Hay muchas razones por las que la amistad está en declive, y como sociedad nos resulta cada vez más difícil desperdiciar tiempo con personas, pero quiero destacar tres realidades en particular. Primero, vivimos en la era de la productividad extrema. Se nos dice que nunca desperdiciemos el tiempo. Se nos dice que cada segundo es valioso y que, si no exprimimos la mayor producción posible de cada día, entonces estamos desperdiciando nuestras vidas. Segundo, nuestra sociedad se ha organizado de tal manera que el aislamiento es más normal que la comunidad. Valoramos enormemente las casas con privacidad. Queremos el menor contacto posible con los vecinos. Por la mañana nos aislamos en el automóvil, manejamos lejos de casa, trabajamos frente a pantallas, luego volvemos a subirnos al coche y regresamos a una casa lejos del trabajo. Cuando caminamos, nos ponemos audífonos y nos perdemos en la música o en podcasts en lugar de hablar con las personas que nos rodean. Además, hay muy poca superposición entre nuestras relaciones en el trabajo, en el hogar y en la vida social, lo cual hace aún más difícil pasar largos periodos de tiempo con alguien, incluso con la familia. Y tercero, nuestros teléfonos y otras pantallas siempre presentes son como una sirena constante que nos invita a escapar al mundo digital en cuanto estamos libres de obligaciones o aparece el menor indicio de aburrimiento. Antes escapábamos del aburrimiento y desperdiciábamos el tiempo junto a un amigo. Ahora escapamos y desperdiciamos el tiempo a solas, acompañados de píxeles e imágenes que imitan la realidad, pero que están muy lejos de la carne y la sangre.

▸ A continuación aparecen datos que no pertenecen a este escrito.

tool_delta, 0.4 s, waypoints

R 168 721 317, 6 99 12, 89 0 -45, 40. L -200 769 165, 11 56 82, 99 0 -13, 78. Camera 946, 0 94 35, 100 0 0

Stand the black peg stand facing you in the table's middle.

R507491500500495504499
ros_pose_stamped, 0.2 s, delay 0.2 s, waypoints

¿Cuál es la solución a todo esto? Es el señorío de Jesucristo. Eso significa adoptar sus prioridades. Él nos manda a amar a otros más que a nosotros mismos. Si de verdad queremos seguirlo, debemos cerrar sesión en las redes sociales, llamar a un amigo y pedirle que se reúna con nosotros para compartir una comida. Si amamos a Cristo, debemos apartar un sábado para estar con amigos en lugar de trabajar. Y si estamos sometidos a Jesús, debemos estar regularmente con su iglesia. Deberíamos considerar vivir cerca de la iglesia, usar nuestro hogar para convivir con otros creyentes y aprovechar cada oportunidad para pasar tiempo con quienes comparten nuestro amor por Cristo. Y, en ocasiones, debemos hacer todo esto sin una agenda. Debemos estar con las personas simplemente por el hecho de estar con ellas. Dejemos que la obra del tiempo, incluso del tiempo aparentemente desperdiciado, produzca su buen efecto. Seamos pacientes. Observemos cómo Cristo obra a través de nuestros esfuerzos modestos por amar. Los resultados podrían ser más extraordinarios de lo que imaginamos.

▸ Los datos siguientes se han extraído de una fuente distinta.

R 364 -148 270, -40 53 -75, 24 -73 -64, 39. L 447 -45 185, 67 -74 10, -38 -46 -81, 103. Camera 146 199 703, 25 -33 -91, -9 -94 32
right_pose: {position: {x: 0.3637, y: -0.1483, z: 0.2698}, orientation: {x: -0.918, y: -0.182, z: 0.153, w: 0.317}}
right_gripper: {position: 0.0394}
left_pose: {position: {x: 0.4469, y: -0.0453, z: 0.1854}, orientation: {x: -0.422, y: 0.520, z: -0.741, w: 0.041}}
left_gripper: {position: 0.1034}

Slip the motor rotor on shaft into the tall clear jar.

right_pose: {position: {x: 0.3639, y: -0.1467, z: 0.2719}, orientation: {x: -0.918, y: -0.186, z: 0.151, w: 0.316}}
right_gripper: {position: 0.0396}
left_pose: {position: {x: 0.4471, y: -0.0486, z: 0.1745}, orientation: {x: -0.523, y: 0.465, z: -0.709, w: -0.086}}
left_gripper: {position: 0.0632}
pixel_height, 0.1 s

A principios de este año, Keith y yo pasamos una semana juntos en la costa de Oregón, jugando golf, compartiendo comidas y conversando hasta altas horas de la noche. Nuestra última noche allí, hablamos de cuánto significaba nuestra amistad el uno para el otro. Nos dimos cuenta de que, en esas incontables horas juntos, nos habíamos ayudado mutuamente a conocer más a Cristo. No fue porque fuéramos personas piadosas. Para nada. Sino porque fuimos reales el uno con el otro, y en esa amistad auténtica, forjada al desperdiciar tiempo juntos, aprendimos a apreciarnos como compañeros seguidores de Cristo. Y al apreciarnos mutuamente, dimos gracias al Dios que nos dio el don de la amistad.